The code for configuration settings is at the top of mae_ast/models/mae_ast.py
and mae_ast/tasks/mae_ast_pretraining.py
. The main model logic (model forward pass) is in the middle of mae_ast/models/mae_ast.py
Default Model Patch (12 Layer).
fairseq-hydra-train \
--config-dir ${config_dir} --config-name mae_ast common.user_dir=${user_dir} task.data=${data_dir} model._name=mae_ast criterion._name=mae_ast \
model.encoder_layers=12 model.decoder_layers=2 \
model.random_mask_prob=0.75 task.mask_type="chunk_mask" \
model.ast_kernel_size_chan=16 model.ast_kernel_size_time=16 model.ast_kernel_stride_chan=16 model.ast_kernel_stride_time=16 \
criterion.classification_weight=1 criterion.reconstruction_weight=10 \
distributed_training.distributed_world_size=1 distributed_training.nprocs_per_node=1 \
common.log_interval=200 checkpoint.save_interval_updates=25000 \
optimization.max_update=550000 dataset.max_tokens=8388608 optimization.lr=[0.0001]\
hydra.run.dir=/path/to/output_model_directory
Default Model Frame (12 Layer).

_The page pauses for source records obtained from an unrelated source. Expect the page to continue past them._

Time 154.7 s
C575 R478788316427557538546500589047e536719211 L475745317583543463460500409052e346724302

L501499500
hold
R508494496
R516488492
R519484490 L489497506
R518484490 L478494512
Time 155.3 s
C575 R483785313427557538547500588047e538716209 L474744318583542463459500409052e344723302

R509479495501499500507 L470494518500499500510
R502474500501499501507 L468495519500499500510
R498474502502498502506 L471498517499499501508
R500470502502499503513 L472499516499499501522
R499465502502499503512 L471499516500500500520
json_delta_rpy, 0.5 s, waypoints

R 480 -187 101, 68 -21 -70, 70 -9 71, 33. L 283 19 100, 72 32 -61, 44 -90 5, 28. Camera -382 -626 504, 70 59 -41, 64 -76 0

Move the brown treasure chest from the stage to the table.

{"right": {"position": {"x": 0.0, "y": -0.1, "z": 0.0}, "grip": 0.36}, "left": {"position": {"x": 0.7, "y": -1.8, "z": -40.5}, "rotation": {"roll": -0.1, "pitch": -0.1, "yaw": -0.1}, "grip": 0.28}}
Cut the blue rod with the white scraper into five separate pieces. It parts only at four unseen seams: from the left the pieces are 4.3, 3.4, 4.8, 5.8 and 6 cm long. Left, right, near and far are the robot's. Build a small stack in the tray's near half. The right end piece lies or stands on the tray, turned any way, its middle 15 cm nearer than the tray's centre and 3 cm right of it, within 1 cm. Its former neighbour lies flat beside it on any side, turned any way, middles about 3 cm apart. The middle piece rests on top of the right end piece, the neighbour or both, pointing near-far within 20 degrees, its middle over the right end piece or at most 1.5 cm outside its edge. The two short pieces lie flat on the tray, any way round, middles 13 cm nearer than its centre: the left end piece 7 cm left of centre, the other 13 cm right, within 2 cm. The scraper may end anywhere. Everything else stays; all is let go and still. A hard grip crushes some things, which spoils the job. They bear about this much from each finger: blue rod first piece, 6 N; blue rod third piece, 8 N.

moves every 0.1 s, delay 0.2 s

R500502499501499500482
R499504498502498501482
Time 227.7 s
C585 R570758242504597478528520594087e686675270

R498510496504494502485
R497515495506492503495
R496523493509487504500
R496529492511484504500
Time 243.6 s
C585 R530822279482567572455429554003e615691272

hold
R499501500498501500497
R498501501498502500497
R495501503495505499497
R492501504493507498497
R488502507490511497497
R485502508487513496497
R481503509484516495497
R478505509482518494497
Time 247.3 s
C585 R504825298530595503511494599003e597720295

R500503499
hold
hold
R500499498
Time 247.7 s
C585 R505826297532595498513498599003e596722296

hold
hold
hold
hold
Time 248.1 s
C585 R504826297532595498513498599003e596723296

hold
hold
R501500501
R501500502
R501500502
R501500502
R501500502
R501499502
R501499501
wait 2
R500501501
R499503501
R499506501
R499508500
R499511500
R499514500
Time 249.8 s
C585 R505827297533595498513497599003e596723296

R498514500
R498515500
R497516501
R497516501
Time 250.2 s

Changing the kernel sizes and strides determines frame vs patch models.
fairseq-hydra-train \
--config-dir ${config_dir} --config-name mae_ast common.user_dir=${user_dir} task.data=${data_dir} model._name=mae_ast criterion._name=mae_ast \
model.encoder_layers=12 model.decoder_layers=2 \
model.random_mask_prob=0.75 task.mask_type="random_mask" \
model.ast_kernel_size_chan=128 model.ast_kernel_size_time=2 model.ast_kernel_stride_chan=128 model.ast_kernel_stride_time=2 \
criterion.classification_weight=1 criterion.reconstruction_weight=10 \
distributed_training.distributed_world_size=1 distributed_training.nprocs_per_node=1 \
common.log_interval=200 checkpoint.save_interval_updates=25000 \
optimization.max_update=550000 dataset.max_tokens=8388608 optimization.lr=[0.0001]\
hydra.run.dir=/path/to/output_model_directory
The random mask probability is 1.45 due to overlap in Wav2Vec2-style masking (specified by task.mask_type="retain_spans"), which creates an average 75% masking ratio. Set the random mask probability to 0.74 for an average of 50% masking. For all other mask types, the random mask probability directly corresponds to the amount of tokens masked.
fairseq-hydra-train \
--config-dir ${config_dir} --config-name mae_ast common.user_dir=${user_dir} task.data=${data_dir} model._name=mae_ast criterion._name=mae_ast \
model.encoder_layers=12 model.decoder_layers=2 \
model.random_mask_prob=1.45 task.mask_type="retain_spans" \
model.ast_kernel_size_chan=128 model.ast_kernel_size_time=2 model.ast_kernel_stride_chan=128 model.ast_kernel_stride_time=2 \
criterion.classification_weight=1 criterion.reconstruction_weight=10 \
distributed_training.distributed_world_size=1 distributed_training.nprocs_per_node=1 \
common.log_interval=200 checkpoint.save_interval_updates=25000 \
optimization.max_update=550000 dataset.max_tokens=8388608 optimization.lr=[0.0001]\
hydra.run.dir=/path/to/output_model_directory
The s3prl directory contains an example for fine-tuning the MAE-AST on superb, plus a readme with specific fine-tuning settings. s3prl/mae_ast/hubconf.py takes in a checkpoint generated during pretraining and uses it on downstream tasks.